Last year’s remake of Wes Craven’s seminal classic The Hills Have Eyes was, as modern remakes go, a total surprise.  It was shocking, it was visceral, it maintained the tone of the original yet still broke new ground.  It was actually good.  To top it off, it was actually a hit, so there was little doubt that there was going to be a sequel.  Riding on the coattails of the Saw franchise, The Hills Have Eyes II was put out just shy of a year on the heels of its predecessor.  The end results are pretty good, but not without its fair share of flaws in the wake of being such a rushed job.

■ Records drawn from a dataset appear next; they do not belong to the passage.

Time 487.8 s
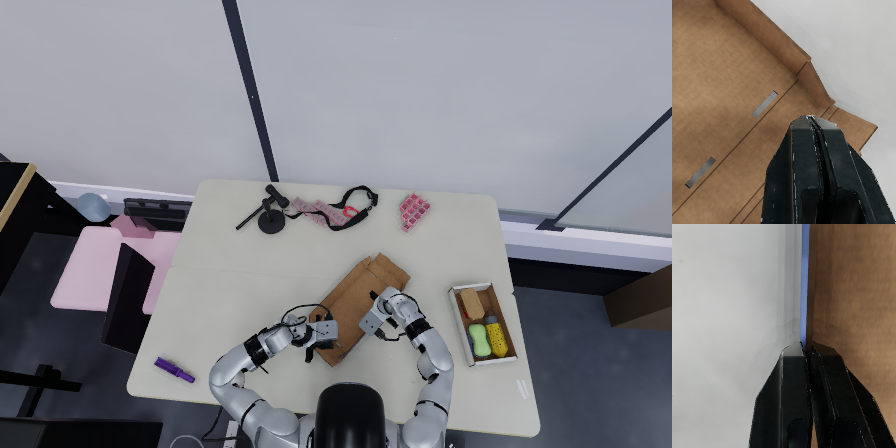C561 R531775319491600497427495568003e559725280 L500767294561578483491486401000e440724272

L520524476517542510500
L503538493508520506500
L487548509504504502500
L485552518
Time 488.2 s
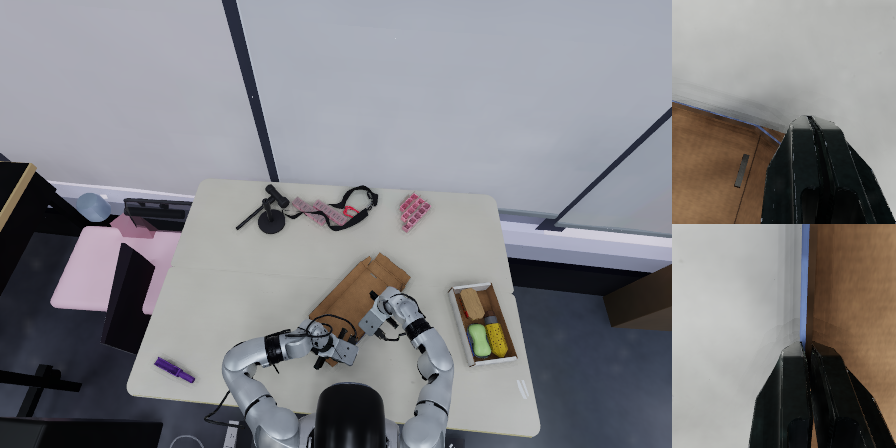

The story is about as simple as it comes.  In the wake of the Carter Family Massacre, the U.S. Government has cordoned off the 1600 square miles of New Mexico desert and systematically ordered search and destroy missions to eradicate the mutant cannibal problem once and for all.  For reasons unknown (that’s what they state, and we never really do get an explanation other than the fact that it runs with the premise) the government has set up an electronic monitoring system.  A group of National Guard trainees are sent to re-supply one of the teams setting up the monitoring system, and find that the scientists have disappeared.  After catching a garbled radio message and seeing a signal mirror in the distance, they go off on a search and rescue mission.  And of course they’re besieged by everyone’s favorite mutant cannibals that don’t live in Texas.  And, really, that’s about it.

But that’s not really a bad thing.

Scripted by Wes Craven and his son Jonathan, The Hills Have Eyes II has a tone that is definitive Craven.  It’s tense, it’s claustrophobic, and it is fucking brutal.  The hill people are portrayed as frighteningly intelligent, unlike other films of a similar ilk, setting up traps and stalking their prey more like pack hunting animals than the psychotic rednecks we’ve become used to.  The soldiers take a drastically different approach than people from similar films; when they’re hit, they go on the offensive, actively looking to take out their enemies and doing so with ruthless efficiency.

And once again, KNB proved itself a company that could do no wrong as it’s occasionally over the top gore and mutant makeup take center stage.  Limbs are hacked off, people are forced through rocky holes a foot in diameter, breaking every bone along the way, they’re shot, stabbed, crushed and beaten in amazingly grisly and often original manners.  If there’s any gripes about this, it’s the occasional over-usage of CGI (particularly in the scenes involving people falling off cliffs), and the fact that unlike the first movie, the mutant design of this movie clearly has little relation to real mutation and more with what looks cool.

And there’s a guy who looks like Sloth from The Goonies, but that’s neither here nor there.

Additionally, there are a lot of little things that take the film down from the great movie that it could have been, while there’s others that are just flat out frustrating.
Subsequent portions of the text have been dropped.